The upheaval of October 1988 made it possible
for Hocine Aït Ahmed to return to his native land. He continued his political fight there, demanding the dissolution
of
National Assembly and the election of a
Constituent Assembly. An indefatigable
defender of the people’s sovereignty, Hocine Aït-Ahmed unceasingly denounced
the maneuvers used by the regime to remain in power, such as fake elections.
Instead, Hocine Aït-Ahmed insisted upon a sovereign Constituent Assembly.
In January 1992, as the army rushed to cancel
the legislative elections of December 1991, Aït-Ahmed called for the respect of
the constitution and warned against “the danger of seeing guns overrule the
ballot boxes.” History has proved him right.

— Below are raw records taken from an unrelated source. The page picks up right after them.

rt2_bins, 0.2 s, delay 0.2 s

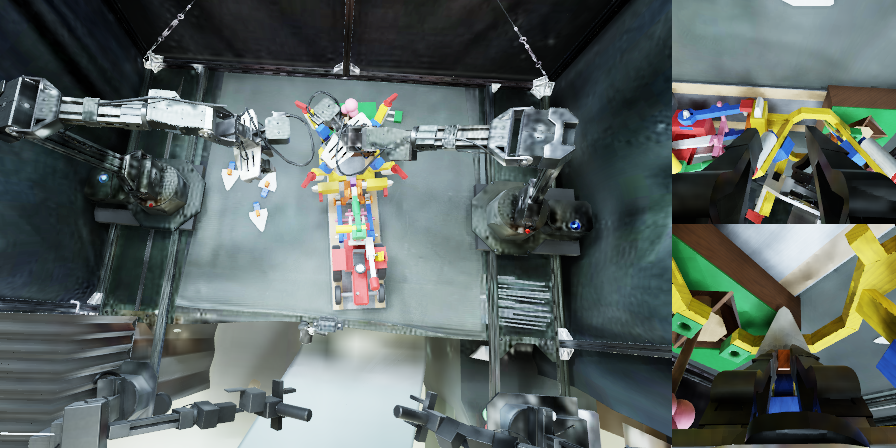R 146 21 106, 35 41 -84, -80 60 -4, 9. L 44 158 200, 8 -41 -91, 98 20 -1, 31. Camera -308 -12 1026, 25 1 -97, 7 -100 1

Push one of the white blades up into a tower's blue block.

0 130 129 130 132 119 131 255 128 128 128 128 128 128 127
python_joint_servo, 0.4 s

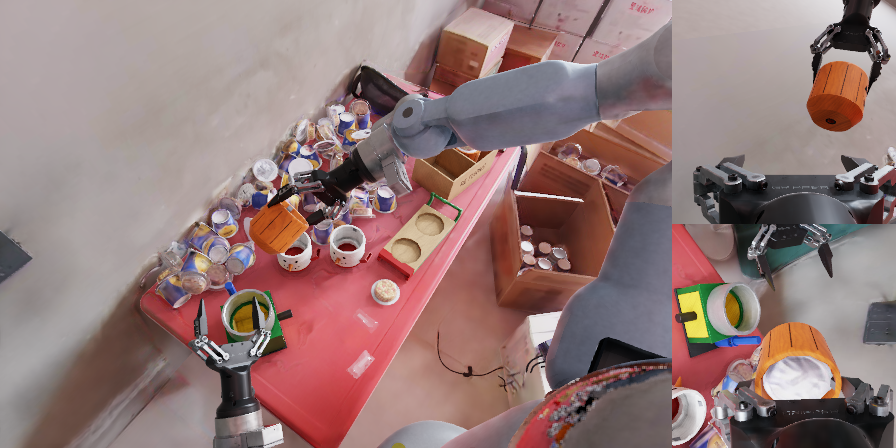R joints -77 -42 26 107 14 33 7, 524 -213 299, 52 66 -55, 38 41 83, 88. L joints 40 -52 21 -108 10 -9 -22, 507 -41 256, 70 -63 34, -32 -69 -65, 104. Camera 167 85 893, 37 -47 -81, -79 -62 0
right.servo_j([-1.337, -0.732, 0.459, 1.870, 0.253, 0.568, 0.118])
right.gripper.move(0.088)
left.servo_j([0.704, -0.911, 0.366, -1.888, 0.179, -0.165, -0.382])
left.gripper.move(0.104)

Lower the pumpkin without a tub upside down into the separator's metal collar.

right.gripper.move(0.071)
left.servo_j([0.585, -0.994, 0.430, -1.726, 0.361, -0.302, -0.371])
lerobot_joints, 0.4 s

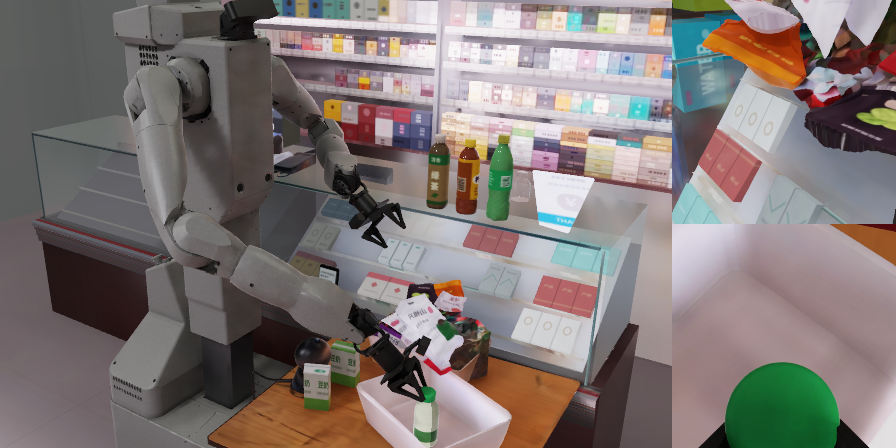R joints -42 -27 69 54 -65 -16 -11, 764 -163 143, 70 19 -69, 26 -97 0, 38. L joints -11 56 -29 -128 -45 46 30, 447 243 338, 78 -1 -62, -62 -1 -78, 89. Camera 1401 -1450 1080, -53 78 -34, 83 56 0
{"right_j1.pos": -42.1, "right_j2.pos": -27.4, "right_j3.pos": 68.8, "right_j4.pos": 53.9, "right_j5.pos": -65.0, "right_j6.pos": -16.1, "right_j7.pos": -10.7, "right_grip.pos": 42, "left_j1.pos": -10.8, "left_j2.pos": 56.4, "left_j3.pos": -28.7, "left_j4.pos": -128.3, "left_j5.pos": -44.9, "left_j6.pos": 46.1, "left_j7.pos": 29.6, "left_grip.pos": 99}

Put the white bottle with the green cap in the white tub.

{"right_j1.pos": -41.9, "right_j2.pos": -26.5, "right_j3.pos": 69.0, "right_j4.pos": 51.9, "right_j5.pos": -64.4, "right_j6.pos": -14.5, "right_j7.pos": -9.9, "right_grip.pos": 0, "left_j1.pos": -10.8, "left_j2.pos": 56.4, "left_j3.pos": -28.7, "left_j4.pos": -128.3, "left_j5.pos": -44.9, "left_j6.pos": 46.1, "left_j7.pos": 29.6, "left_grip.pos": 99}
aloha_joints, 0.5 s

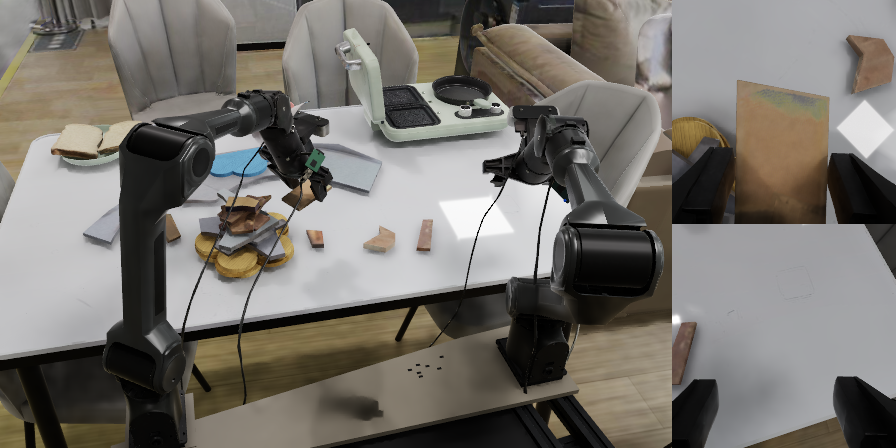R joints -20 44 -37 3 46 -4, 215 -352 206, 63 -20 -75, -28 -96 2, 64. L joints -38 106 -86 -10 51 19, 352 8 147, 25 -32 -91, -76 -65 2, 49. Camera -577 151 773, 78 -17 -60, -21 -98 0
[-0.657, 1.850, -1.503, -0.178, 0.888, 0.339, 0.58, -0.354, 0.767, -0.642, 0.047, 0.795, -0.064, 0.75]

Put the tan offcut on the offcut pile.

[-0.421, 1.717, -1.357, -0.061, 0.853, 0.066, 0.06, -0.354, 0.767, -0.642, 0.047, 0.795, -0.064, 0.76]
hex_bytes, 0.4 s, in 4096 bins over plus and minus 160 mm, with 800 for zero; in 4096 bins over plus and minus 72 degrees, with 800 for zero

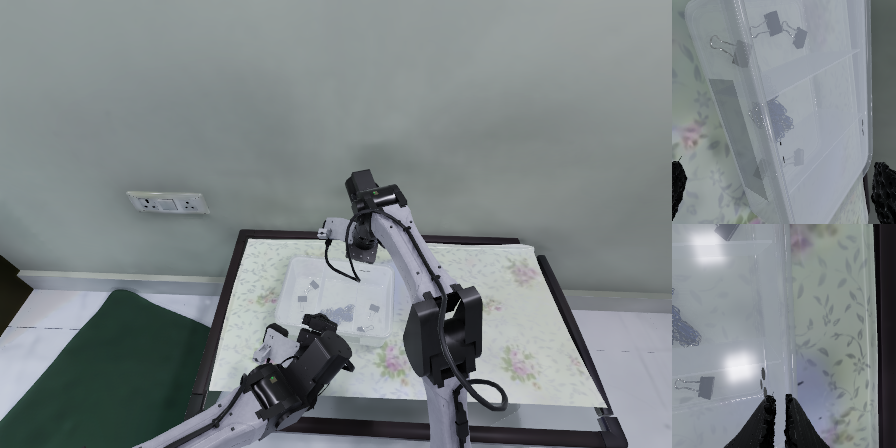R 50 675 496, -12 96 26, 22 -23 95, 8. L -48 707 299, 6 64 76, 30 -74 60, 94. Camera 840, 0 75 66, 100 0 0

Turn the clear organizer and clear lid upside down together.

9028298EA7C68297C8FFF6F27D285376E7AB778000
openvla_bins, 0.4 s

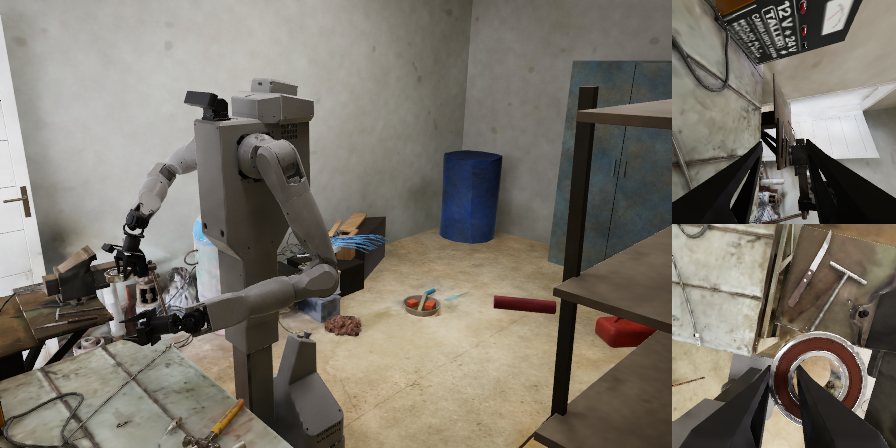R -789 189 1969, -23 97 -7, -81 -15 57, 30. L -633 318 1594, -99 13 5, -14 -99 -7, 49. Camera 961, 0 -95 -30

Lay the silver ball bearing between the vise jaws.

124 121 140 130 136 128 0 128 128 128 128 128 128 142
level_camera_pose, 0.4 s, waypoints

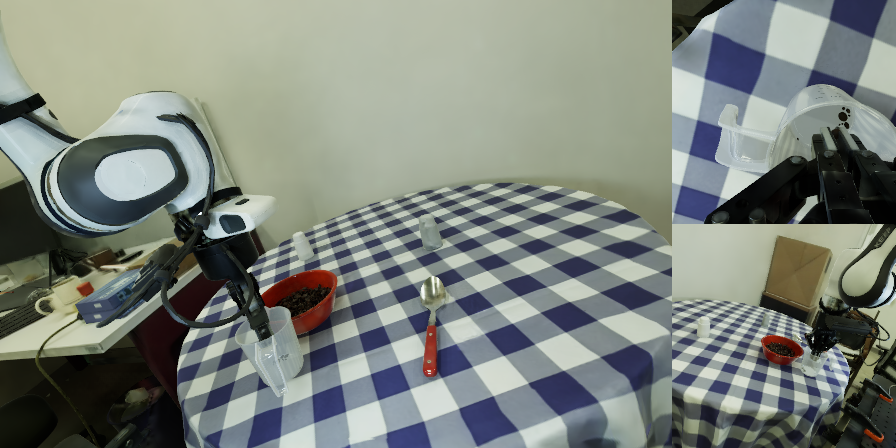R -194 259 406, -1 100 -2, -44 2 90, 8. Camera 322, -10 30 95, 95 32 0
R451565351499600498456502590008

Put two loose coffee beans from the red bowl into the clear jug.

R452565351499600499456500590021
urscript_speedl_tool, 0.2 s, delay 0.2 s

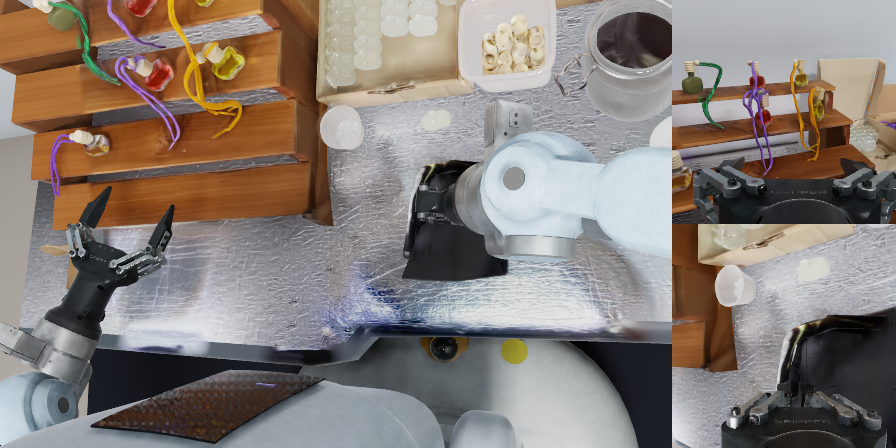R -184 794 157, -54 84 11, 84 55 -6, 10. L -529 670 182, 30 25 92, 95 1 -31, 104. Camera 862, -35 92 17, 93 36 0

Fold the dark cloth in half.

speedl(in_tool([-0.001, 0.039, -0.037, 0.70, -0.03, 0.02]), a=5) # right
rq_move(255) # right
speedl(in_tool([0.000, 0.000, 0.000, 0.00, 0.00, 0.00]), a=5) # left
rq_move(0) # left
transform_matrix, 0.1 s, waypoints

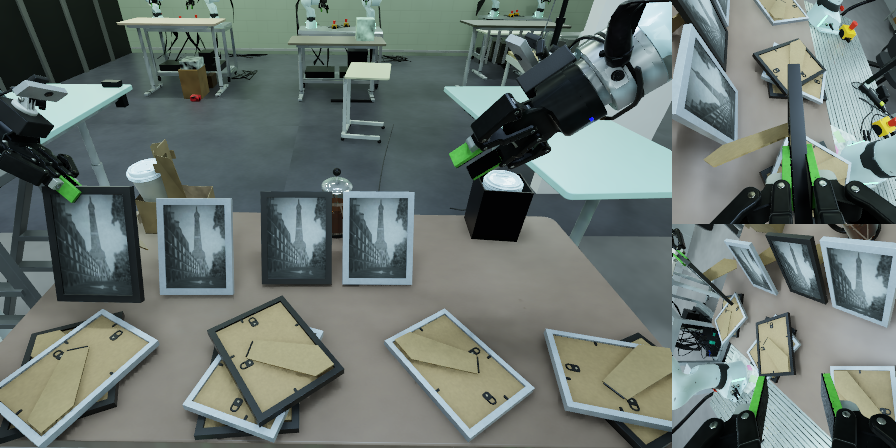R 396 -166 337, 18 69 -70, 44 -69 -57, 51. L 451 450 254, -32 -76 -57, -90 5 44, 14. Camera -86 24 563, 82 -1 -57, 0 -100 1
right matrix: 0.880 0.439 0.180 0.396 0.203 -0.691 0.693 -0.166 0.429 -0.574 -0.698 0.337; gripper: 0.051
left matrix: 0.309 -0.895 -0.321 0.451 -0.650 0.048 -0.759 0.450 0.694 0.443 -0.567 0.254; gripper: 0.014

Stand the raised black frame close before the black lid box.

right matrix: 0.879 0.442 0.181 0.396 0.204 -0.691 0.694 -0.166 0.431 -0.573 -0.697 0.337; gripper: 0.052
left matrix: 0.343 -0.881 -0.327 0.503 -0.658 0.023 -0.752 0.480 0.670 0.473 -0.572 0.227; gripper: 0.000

Since then, he has called for the lifting of the state of emergency as
well as the resumption of the democratic process. In June 1992, he proposed a National Conference to Monitor the
Transition, and then in 1993, a memorandum for a National Contract for
democracy. Refusing to support the
approach of the regime, which preferred to sacrifice the nation rather than to
permit Algerian citizens to take charge of their future, Hocine Aït-Ahmed left
the country once again following the assassination of President Mohamed
Boudiaf. He continued his political
fight from abroad by insisting on the need to work for peace.
In 1995 in Rome, Hocine Aït Ahmed signed, on
behalf of his party, and with the representatives of six other political
formations, a platform to bring an end the crisis and a return to peace. The signatories of this platform, known as
the National Contract, committed themselves to list of principles, the most
important being: political alternance, freedom of worship, the primacy of
legitimate laws over any law issued from assemblies that were not legitimately
elected, the equality of all citizens without distinction, the use of peaceful
means to reach power, and the condemnation of all violence.
On February 2, 1999 he again returned to
Algeria. His candidacy for the
presidential election [of April 1999] was announced at the FFS Extraordinary
Congress, held on the fifth of that same month. In March of that year, along with
three other candidates, he asked that international observers be sent to
supervise the conduct of the presidential election. Although receiving a negative response from the President of the
Republic, General Zéroual, he ran a dynamic electoral campaign focused on the
necessity of dialogue and national reconciliation.
On the eve of the general election,
representatives of the [presidential] candidates were denied access to the
polling stations [for the military and nomadic vote] thus confirming the
regime’s intention to engineer widespread fraud in favor of the military’s
chosen candidate. At this point, Hocine Aït-Ahmed and five other candidates
withdrew from the election, leaving the military’s chosen candidate alone in
the race. Two months later, these six
ex-candidates met at the FFS headquarters in Algiers to sign the Manifesto of
Democratic Freedoms.
Fluent in several languages, Hocine Aït-Ahmed
received a Bachelor’s degree in Law and defended his doctoral thesis on human
rights in the Charter and practice of the OAU in Nancy, France in 1975. His unwavering commitment to democratic
socialism has made him a rallying force for the opposition in Algeria. A committed international socialist, he cuts
a “patriarch of the left” figure, similar to Papandreou in Greece, who fought
long and hard against military dictatorship. Unlike this latter, he has never
held power. The respect that Aït-Ahmed enjoys comes from the causes that he has
supported. And although he has spent
30 of his 74 years in exile, he has lost none of his stature.